Le message des progressistes a carrément blâmé Poutine pour la guerre et les souffrances humaines qui ont suivi et n’a pas suggéré de mettre fin à l’aide américaine à l’Ukraine. Il a également noté: « Ce n’est pas le rôle de l’Amérique de faire pression sur le gouvernement ukrainien concernant des décisions souveraines. »

En retirant la lettre mardi, Jayapal a déclaré: «En raison du moment choisi, notre message est confondu par certains comme étant équivalent à la récente déclaration du chef républicain McCarthy… La proximité de ces déclarations a créé la malheureuse apparence que les démocrates, qui ont fortement et unanimement soutenus et votés pour chaque paquet d’assistance militaire, stratégique et économique au peuple ukrainien, sont en quelque sorte alignés sur les républicains qui cherchent à mettre fin au soutien américain au président Zelensky et aux forces ukrainiennes.

Les démocrates auraient pu essayer d’étouffer cette perception dans l’œuf – et défendre une position progressiste claire sur l’Ukraine, défiant les militants marginaux qui qualifient le parti de pro-guerre et les experts qui qualifient les libéraux de doux.

« Le cadrage autour de la lettre du Washington Post et la discussion qui a suivi sur Twitter présentent la lettre comme des progressistes appelant à l’apaisement et cédant à Poutine et à la Russie, mais si vous lisez réellement la lettre, cela ne le fait pas », a déclaré la Chambre.
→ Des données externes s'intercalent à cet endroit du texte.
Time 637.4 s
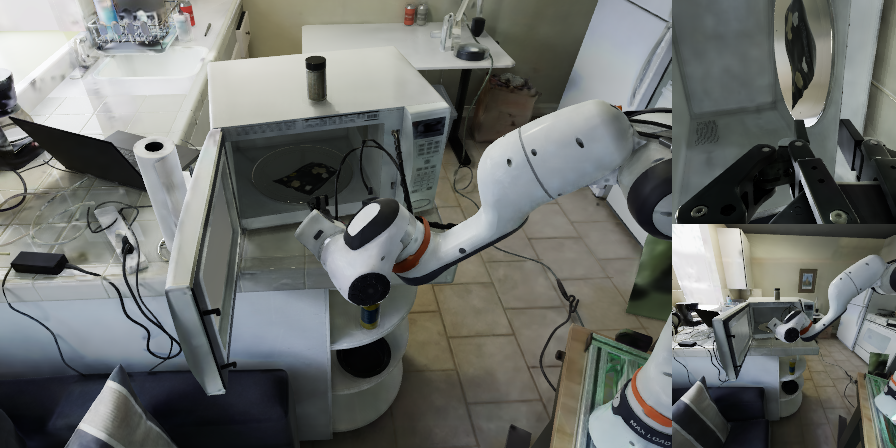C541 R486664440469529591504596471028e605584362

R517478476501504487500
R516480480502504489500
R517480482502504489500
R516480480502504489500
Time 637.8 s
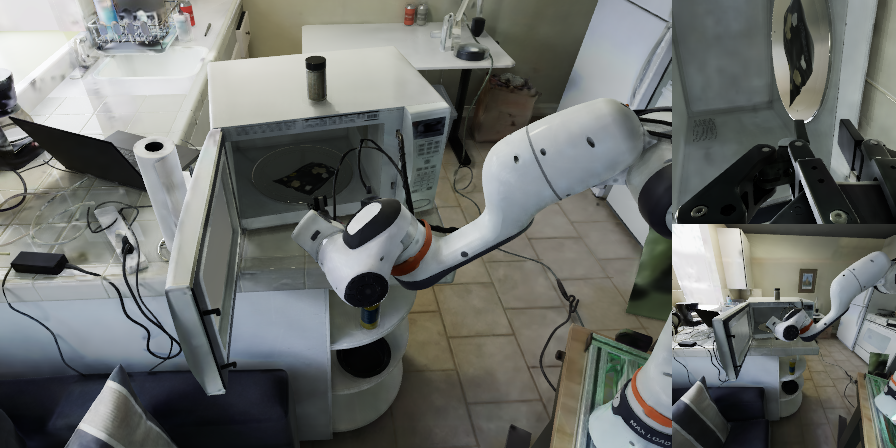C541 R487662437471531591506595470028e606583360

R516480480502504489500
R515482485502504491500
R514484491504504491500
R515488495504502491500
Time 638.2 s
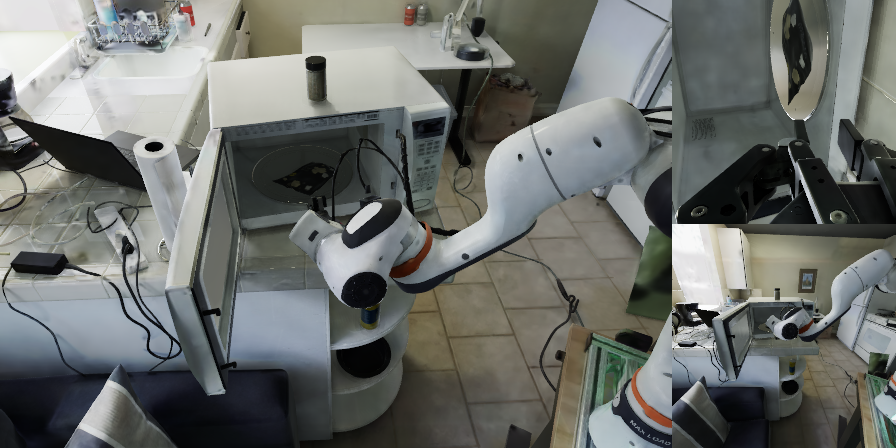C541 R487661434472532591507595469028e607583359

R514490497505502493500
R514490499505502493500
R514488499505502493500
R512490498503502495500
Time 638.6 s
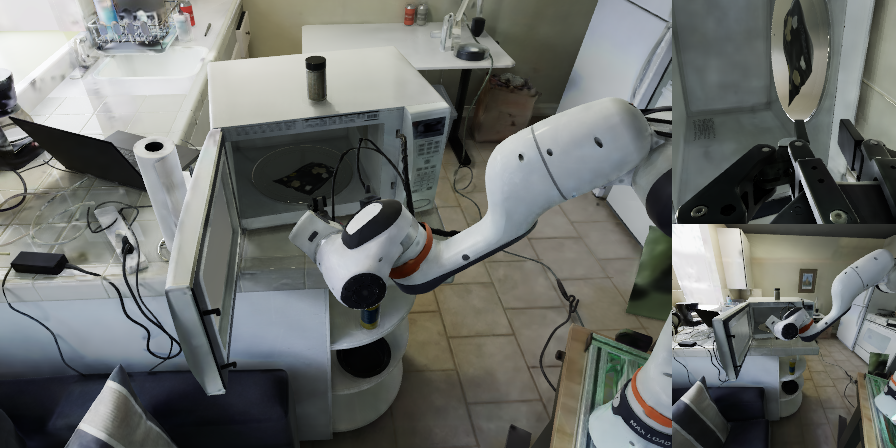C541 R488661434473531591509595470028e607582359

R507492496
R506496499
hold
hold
L’aide démocrate a fait valoir. « Les gens ne semblent pas penser que vous pouvez occuper à la fois les positions d’armer l’Ukraine et de soutenir sa souveraineté et de faire pression pour une sortie diplomatique. »

Compte tenu de la nature belliciste réflexive du discours de Washington sur la sécurité nationale, les progressistes sont toujours confrontés à une bataille difficile pour défendre la diplomatie. Cette fois, en faisant une déclaration majeure sur le problème le plus important de la politique mondiale, ils n’étaient pas préparés – et le revers a probablement endommagé leur crédibilité et leur unité de manière durable.

CORRECTION: Une version antérieure de cet article a identifié à tort le sénateur Josh Hawley comme un démocrate.